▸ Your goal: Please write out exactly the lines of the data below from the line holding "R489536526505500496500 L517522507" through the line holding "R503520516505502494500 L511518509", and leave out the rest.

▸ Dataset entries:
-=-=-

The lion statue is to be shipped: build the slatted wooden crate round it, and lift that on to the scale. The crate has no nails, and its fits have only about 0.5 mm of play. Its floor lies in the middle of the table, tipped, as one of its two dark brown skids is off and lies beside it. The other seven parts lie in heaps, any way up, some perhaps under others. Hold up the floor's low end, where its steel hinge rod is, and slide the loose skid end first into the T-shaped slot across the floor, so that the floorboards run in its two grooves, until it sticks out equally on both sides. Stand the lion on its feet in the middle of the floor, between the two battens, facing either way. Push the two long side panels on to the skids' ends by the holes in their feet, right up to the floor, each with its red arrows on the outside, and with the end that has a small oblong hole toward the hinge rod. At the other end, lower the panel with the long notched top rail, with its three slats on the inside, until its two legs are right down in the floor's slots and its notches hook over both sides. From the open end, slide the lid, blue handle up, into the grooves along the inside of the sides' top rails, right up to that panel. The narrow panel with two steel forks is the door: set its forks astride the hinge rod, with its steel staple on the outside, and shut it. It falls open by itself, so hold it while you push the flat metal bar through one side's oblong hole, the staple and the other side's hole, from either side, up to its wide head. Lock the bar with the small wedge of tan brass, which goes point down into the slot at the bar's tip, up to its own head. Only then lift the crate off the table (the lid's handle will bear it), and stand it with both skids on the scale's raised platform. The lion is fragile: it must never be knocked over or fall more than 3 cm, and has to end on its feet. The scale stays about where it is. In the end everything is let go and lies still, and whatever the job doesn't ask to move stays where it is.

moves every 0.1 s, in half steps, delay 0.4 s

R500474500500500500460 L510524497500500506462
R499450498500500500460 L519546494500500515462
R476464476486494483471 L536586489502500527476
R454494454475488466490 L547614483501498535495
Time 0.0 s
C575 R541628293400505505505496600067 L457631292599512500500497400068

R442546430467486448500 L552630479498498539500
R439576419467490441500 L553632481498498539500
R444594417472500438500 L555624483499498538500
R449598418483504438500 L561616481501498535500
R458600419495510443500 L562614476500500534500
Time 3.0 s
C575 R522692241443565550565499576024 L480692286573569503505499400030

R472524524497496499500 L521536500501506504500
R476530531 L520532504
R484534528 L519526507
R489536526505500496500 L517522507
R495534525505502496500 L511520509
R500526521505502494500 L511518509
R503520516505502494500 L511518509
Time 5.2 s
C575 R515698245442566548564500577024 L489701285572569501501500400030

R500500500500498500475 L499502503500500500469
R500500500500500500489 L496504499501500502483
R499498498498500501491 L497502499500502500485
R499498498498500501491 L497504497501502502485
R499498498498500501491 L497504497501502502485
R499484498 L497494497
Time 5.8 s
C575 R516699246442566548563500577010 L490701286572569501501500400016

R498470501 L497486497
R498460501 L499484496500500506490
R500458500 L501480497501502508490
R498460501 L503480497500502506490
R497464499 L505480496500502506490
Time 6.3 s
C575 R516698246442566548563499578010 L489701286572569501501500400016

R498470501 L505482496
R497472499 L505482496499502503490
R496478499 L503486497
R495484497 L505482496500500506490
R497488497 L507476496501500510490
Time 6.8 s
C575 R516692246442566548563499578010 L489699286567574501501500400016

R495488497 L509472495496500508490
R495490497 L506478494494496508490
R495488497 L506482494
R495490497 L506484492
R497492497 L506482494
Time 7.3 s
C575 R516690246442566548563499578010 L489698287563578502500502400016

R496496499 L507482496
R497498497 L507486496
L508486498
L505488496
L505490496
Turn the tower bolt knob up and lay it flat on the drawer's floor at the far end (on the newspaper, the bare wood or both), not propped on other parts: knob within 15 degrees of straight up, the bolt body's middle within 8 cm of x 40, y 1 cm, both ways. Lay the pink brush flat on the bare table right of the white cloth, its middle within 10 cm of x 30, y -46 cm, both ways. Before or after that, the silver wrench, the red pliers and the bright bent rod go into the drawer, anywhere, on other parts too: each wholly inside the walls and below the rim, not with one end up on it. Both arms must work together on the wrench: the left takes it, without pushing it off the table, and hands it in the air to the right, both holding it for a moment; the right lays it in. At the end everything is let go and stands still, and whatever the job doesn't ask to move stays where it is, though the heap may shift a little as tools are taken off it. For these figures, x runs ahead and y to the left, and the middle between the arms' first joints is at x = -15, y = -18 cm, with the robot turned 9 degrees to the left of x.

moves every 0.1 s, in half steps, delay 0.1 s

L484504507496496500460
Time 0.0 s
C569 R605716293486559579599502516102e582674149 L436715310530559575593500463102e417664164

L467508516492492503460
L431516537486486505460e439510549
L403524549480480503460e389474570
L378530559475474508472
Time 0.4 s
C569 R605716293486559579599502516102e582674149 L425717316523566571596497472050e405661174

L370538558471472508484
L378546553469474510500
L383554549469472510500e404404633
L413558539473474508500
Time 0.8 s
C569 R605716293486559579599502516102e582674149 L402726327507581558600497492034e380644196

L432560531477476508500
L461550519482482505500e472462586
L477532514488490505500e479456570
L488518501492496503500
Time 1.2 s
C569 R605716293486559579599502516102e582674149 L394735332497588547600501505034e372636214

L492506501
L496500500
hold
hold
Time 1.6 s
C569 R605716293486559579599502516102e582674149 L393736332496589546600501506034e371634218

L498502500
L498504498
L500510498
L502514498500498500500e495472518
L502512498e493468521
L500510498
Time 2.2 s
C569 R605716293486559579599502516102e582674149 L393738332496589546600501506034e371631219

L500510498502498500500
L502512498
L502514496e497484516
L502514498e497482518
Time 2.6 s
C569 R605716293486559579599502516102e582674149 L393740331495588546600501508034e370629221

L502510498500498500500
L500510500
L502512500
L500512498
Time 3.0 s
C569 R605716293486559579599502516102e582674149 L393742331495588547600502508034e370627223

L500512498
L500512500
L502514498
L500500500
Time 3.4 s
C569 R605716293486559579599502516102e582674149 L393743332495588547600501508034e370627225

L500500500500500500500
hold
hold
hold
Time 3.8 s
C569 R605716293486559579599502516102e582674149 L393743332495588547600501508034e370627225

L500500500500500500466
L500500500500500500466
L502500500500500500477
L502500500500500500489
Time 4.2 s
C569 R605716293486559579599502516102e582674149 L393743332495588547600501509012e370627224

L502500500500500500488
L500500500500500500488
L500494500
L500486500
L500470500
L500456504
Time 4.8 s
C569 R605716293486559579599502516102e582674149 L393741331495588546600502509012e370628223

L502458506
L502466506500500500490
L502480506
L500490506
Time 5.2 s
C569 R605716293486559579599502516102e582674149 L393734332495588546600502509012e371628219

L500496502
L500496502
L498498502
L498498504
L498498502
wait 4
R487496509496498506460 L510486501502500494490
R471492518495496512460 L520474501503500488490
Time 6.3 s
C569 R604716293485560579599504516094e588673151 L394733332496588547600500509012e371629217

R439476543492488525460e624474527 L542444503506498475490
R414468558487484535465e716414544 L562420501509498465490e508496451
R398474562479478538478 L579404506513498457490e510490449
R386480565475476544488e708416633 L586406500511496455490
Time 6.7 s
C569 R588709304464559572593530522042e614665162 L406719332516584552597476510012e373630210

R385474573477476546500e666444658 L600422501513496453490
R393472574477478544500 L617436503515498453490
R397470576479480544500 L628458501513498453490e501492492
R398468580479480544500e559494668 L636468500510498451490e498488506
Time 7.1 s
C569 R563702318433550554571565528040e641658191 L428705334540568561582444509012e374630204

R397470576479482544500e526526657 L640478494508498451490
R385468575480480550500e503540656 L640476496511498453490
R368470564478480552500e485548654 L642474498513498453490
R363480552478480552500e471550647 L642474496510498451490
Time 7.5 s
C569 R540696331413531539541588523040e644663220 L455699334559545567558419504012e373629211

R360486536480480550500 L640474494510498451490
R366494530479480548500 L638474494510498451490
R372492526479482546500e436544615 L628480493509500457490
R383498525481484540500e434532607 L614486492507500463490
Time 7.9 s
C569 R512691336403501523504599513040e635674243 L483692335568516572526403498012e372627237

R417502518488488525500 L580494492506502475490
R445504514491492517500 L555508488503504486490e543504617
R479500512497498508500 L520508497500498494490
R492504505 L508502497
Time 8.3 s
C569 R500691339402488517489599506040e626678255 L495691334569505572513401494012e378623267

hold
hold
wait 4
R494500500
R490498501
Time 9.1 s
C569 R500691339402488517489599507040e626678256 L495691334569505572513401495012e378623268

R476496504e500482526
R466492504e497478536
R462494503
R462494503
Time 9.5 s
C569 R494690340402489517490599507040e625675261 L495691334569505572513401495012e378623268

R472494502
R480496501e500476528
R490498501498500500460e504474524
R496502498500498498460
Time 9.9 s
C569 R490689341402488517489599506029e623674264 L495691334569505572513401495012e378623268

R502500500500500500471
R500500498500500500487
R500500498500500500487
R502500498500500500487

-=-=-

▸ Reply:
R489536526505500496500 L517522507
R495534525505502496500 L511520509
R500526521505502494500 L511518509
R503520516505502494500 L511518509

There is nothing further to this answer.